Use of facile mechanochemical method to functionalize carbon nanofibers with nanostructured polyaniline and their electrochemical capacitance
© Du et al; licensee Springer. 2012
Received: 20 September 2011
Accepted: 8 February 2012
Published: 8 February 2012
A facile approach to functionalize carbon nanofibers [CNFs] with nanostructured polyaniline was developed via in situ mechanochemical polymerization of polyaniline in the presence of chemically treated CNFs. The nanostructured polyaniline grafting on the CNF was mainly in a form of branched nanofibers as well as rough nanolayers. The good dispersibility and processability of the hybrid nanocomposite could be attributed to its overall nanostructure which enhanced its accessibility to the electrolyte. The mechanochemical oxidation polymerization was believed to be related to the strong Lewis acid characteristic of FeCl3 and the Lewis base characteristic of aniline. The growth mechanism of the hierarchical structured nanofibers was also discussed. After functionalization with the nanostructured polyaniline, the hybrid polyaniline/CNF composite showed an enhanced specific capacitance, which might be related to its hierarchical nanostructure and the interaction between the aromatic polyaniline molecules and the CNFs.
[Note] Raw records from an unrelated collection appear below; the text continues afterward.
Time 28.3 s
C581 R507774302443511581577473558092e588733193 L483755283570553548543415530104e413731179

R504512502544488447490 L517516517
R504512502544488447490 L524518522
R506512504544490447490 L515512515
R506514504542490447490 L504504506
Keywordscarbon nanofiber conducting polymer nanocomposite polyaniline capacitance mechanochemistry
As a conducting polymer, polyaniline [PANI] has attracted much attention in recent years due to its potential applications in various hi-tech areas, for example, electrochemical displays, sensors, catalysis, capacitors, anti-corrosion coatings, electromagnetic shielding, and secondary batteries [1, 2]. Many methods to prepare PANI have been developed [3–10], including interfacial polymerization, templates, and surfactant-assisted strategies, as well as mechanochemical methods. Since the mechanochemical methods have also been applied to disperse nanofillers in engineering polymers [11, 12], it is worthwhile to extend this facile technique to modify functional conductive nanoparticles with PANI nanomaterials as the combination of PANI with electrically conductive nanoparticles (such as carbon nanotubes and graphite nanosheets) has been recently demonstrated to be a promising approach to improve their electronic or electrochemical performance [13–21].
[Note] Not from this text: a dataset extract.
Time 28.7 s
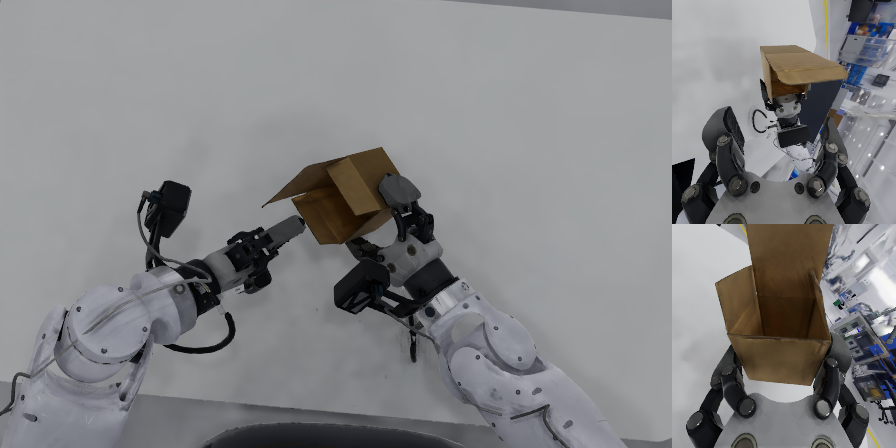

As a one-dimensional carbon nanomaterial, carbon nanofibers [CNFs] are much easier to produce in large scale and are cheaper than the well-known carbon nanotubes [CNTs]. It is expected that the corresponding PANI/CNF composites have a wider range of useful properties and hence more promising commercial applications. However, a study on the functionalization of these cheap carbon nanomaterials with PANI is limited compared with the many investigations on PANI/CNT composites. In this paper, we described a simple route to the modification of CNF via in situ mechanochemical polymerization of PANI in the presence of chemically treated CNFs. It was found that the resultant composite was easy to disperse in ethanol and that the dispersion had very good stability, which is believed to be related to the novel hierarchical nanostructure formed during in situ mechanochemical polymerization. Moreover, the introduction of PANI greatly enhanced the electrochemical specific capacitance of CNFs.
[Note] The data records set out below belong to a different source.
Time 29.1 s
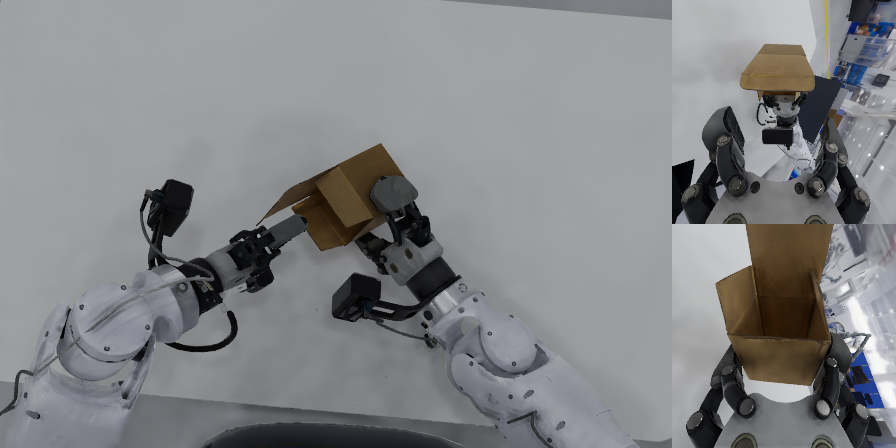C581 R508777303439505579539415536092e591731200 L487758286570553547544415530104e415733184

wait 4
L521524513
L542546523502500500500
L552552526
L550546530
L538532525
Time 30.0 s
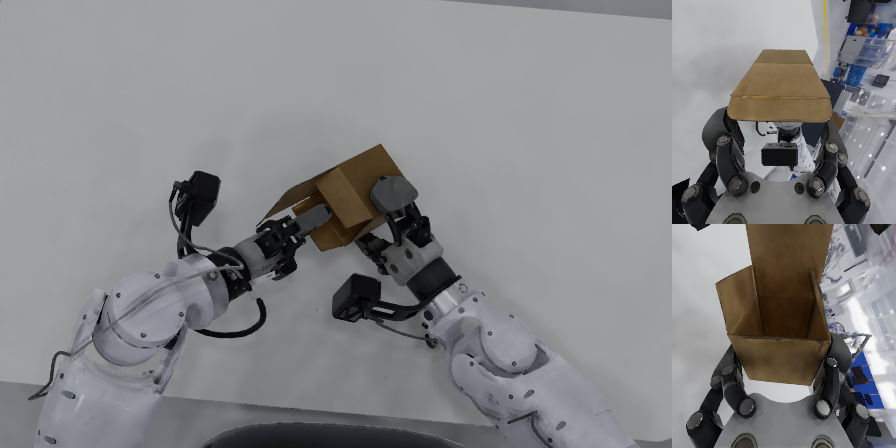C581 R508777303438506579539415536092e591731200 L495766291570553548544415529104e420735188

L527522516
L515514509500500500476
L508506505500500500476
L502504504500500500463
CNFs (Pyrograf Products Inc., Cerdaville, OH, USA) were first treated with nitric acid to remove the metal impurities in the product. CNF modified with a PANI sample was prepared using the following procedure. In a typical process, 1 g aniline (98%; Sigma-Aldrich, New South Wales, Australia) and 0.2 g treated CNF powder were mixed and hand ground for 1 min in a 250 mL glass mortar in a glove box, and 5 g FeCl3 powder was then added in several portions in 10 min and mixed together with further grinding. After grinding for another 10 min, the product was collected and purified by washing with water and ethanol. A small portion of the wet product was then dispersed in 10 mL ethanol. The stability of the dispersion was studied, and some of its drops were also transferred to the copper grids for transmission electron microscopy [TEM] analysis. Pure PANI was also prepared without CNFs using the same mentioned procedure.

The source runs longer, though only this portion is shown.